I would love to see this in the commit message.

> ---
> Changes in v2:
> - Only access shared info for fragmented frames
> - Link to v1: https://lore.kernel.org/netdev/20250815204205.1407768-4-anthony.l.nguyen@intel.com/
> ---
>   drivers/net/ethernet/intel/ice/ice_txrx.h |  1 -
>   drivers/net/ethernet/intel/ice/ice_txrx.c | 80 +++++++++++++------------------
>   2 files changed, 34 insertions(+), 47 deletions(-)
> 
> diff --git a/drivers/net/ethernet/intel/ice/ice_txrx.h b/drivers/net/ethernet/intel/ice/ice_txrx.h
> index fef750c5f288..2fd8e78178a2 100644
> --- a/drivers/net/ethernet/intel/ice/ice_txrx.h
> +++ b/drivers/net/ethernet/intel/ice/ice_txrx.h
> @@ -358,7 +358,6 @@ struct ice_rx_ring {
>   	struct ice_tx_ring *xdp_ring;
>   	struct ice_rx_ring *next;	/* pointer to next ring in q_vector */
>   	struct xsk_buff_pool *xsk_pool;
> -	u32 nr_frags;
>   	u16 max_frame;
>   	u16 rx_buf_len;
>   	dma_addr_t dma;			/* physical address of ring */
> diff --git a/drivers/net/ethernet/intel/ice/ice_txrx.c b/drivers/net/ethernet/intel/ice/ice_txrx.c
> index 29e0088ab6b2..fc92d7a66ad0 100644
> --- a/drivers/net/ethernet/intel/ice/ice_txrx.c
> +++ b/drivers/net/ethernet/intel/ice/ice_txrx.c
> @@ -894,10 +894,6 @@ ice_add_xdp_frag(struct ice_rx_ring *rx_ring, struct xdp_buff *xdp,
>   	__skb_fill_page_desc_noacc(sinfo, sinfo->nr_frags++, rx_buf->page,
>   				   rx_buf->page_offset, size);
>   	sinfo->xdp_frags_size += size;
> -	/* remember frag count before XDP prog execution; bpf_xdp_adjust_tail()

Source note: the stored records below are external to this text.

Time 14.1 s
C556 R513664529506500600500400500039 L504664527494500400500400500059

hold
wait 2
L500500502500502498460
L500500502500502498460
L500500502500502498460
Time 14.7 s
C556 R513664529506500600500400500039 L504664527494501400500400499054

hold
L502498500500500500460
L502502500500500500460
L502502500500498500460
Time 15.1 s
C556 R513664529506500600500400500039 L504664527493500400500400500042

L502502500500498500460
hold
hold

> -	 * can pop off frags but driver has to handle it on its own
> -	 */
> -	rx_ring->nr_frags = sinfo->nr_frags;
>   
>   	if (page_is_pfmemalloc(rx_buf->page))
>   		xdp_buff_set_frag_pfmemalloc(xdp);
> @@ -968,20 +964,20 @@ ice_get_rx_buf(struct ice_rx_ring *rx_ring, const unsigned int size,
>   /**
>    * ice_get_pgcnts - grab page_count() for gathered fragments
>    * @rx_ring: Rx descriptor ring to store the page counts on
> + * @ntc: the next to clean element (not included in this frame!)
>    *
>    * This function is intended to be called right before running XDP
>    * program so that the page recycling mechanism will be able to take
>    * a correct decision regarding underlying pages; this is done in such
>    * way as XDP program can change the refcount of page
>    */
> -static void ice_get_pgcnts(struct ice_rx_ring *rx_ring)

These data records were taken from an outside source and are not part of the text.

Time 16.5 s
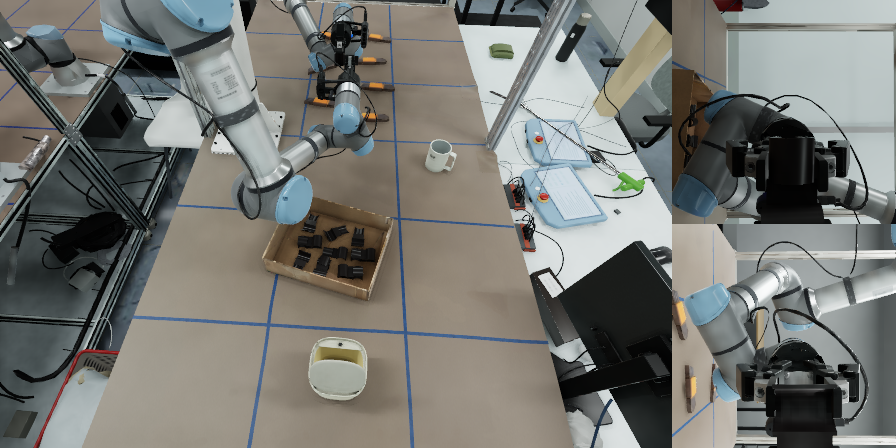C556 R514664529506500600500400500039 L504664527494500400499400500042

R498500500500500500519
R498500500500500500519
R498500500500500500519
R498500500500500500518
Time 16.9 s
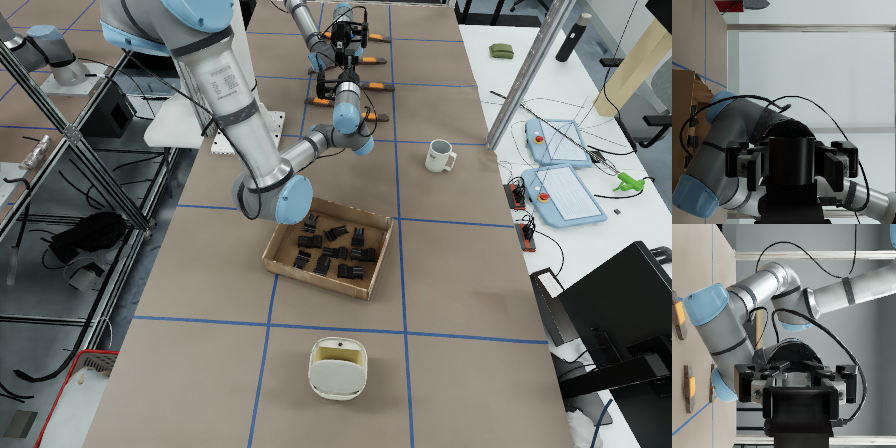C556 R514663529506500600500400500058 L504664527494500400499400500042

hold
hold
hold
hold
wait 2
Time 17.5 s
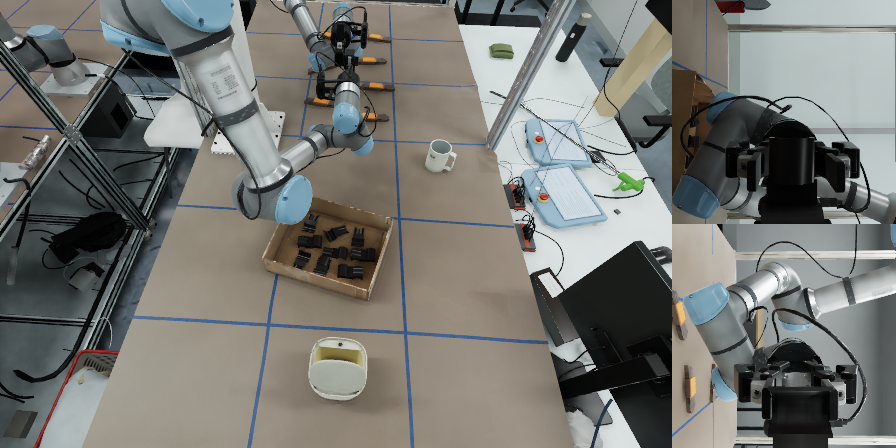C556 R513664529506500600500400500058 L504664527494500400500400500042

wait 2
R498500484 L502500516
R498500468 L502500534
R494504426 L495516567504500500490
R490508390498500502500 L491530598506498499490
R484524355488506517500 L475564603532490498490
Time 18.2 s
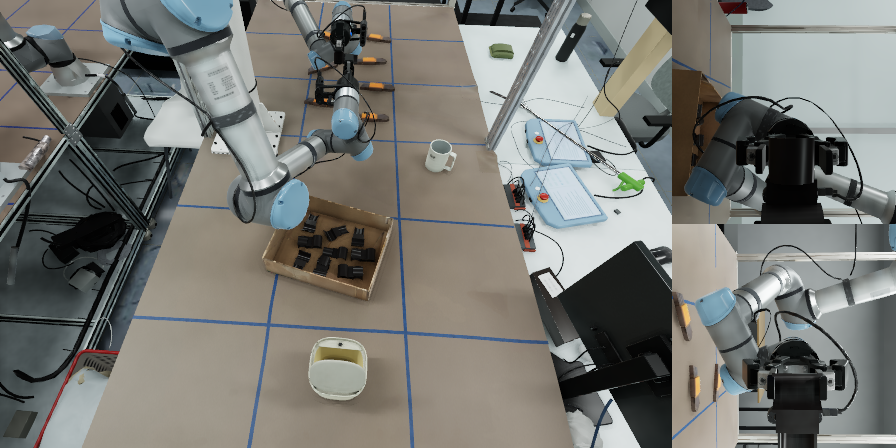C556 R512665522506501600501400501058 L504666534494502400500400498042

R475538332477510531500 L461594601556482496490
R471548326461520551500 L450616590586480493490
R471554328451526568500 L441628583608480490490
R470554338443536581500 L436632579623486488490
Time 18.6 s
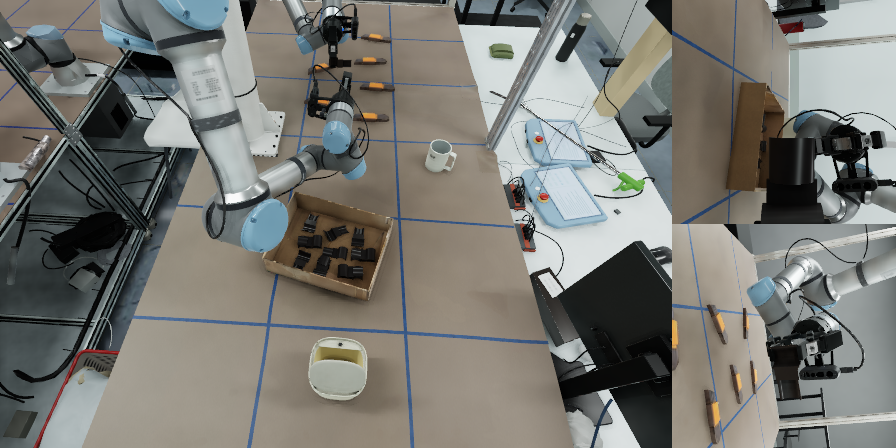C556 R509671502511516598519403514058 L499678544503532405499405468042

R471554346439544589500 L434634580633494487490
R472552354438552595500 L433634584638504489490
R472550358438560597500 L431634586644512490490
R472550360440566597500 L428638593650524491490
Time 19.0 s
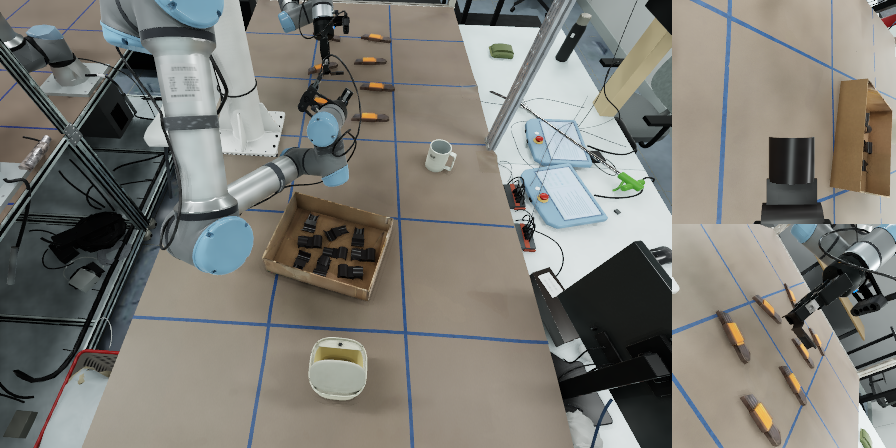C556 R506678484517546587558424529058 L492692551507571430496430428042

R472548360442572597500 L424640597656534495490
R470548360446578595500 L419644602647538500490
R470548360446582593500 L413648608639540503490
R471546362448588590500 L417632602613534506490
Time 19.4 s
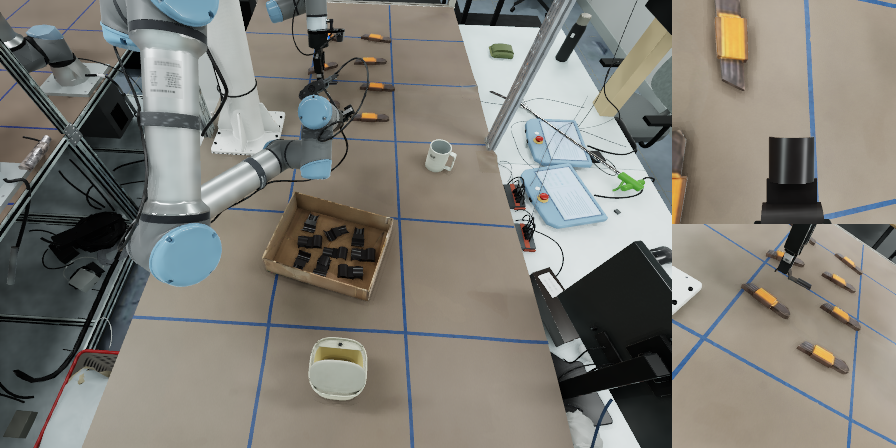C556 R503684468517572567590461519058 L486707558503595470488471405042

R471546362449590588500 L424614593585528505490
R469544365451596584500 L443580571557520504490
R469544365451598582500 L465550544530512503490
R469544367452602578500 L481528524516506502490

> +static void ice_get_pgcnts(struct ice_rx_ring *rx_ring, unsigned int ntc)
>   {
> -	u32 nr_frags = rx_ring->nr_frags + 1;
>   	u32 idx = rx_ring->first_desc;
>   	struct ice_rx_buf *rx_buf;
>   	u32 cnt = rx_ring->count;
>   
> -	for (int i = 0; i < nr_frags; i++) {
> +	while (idx != ntc) {
>   		rx_buf = &rx_ring->rx_buf[idx];
>   		rx_buf->pgcnt = page_count(rx_buf->page);
>   
> @@ -1154,62 +1150,51 @@ ice_put_rx_buf(struct ice_rx_ring *rx_ring, struct ice_rx_buf *rx_buf)
>   }
>   
>   /**
> - * ice_put_rx_mbuf - ice_put_rx_buf() caller, for all frame frags
> + * ice_put_rx_mbuf - ice_put_rx_buf() caller, for all buffers in frame
>    * @rx_ring: Rx ring with all the auxiliary data
>    * @xdp: XDP buffer carrying linear + frags part
> - * @xdp_xmit: XDP_TX/XDP_REDIRECT verdict storage
> - * @ntc: a current next_to_clean value to be stored at rx_ring
> + * @ntc: the next to clean element (not included in this frame!)

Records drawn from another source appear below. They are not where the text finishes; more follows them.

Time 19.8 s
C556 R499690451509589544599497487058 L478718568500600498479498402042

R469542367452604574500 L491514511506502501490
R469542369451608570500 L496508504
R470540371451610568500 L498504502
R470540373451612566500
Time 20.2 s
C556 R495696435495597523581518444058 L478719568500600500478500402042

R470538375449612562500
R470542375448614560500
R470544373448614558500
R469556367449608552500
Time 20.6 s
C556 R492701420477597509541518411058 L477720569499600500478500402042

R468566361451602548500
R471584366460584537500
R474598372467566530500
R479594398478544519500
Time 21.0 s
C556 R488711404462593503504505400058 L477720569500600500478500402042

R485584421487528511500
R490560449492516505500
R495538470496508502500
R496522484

>    * @verdict: return code from XDP program execution
>    *
> - * Walk through gathered fragments and satisfy internal page
> - * recycle mechanism; we take here an action related to verdict
> - * returned by XDP program;
> + * Called after XDP program is completed, or on error with verdict set to
> + * ICE_XDP_CONSUMED.
> + *
> + * Walk through buffers from first_desc to the end of the frame, releasing
> + * buffers and satisfying internal page recycle mechanism. The action depends
> + * on verdict from XDP program.
>    */
>   static void ice_put_rx_mbuf(struct ice_rx_ring *rx_ring, struct xdp_buff *xdp,
> -			    u32 *xdp_xmit, u32 ntc, u32 verdict)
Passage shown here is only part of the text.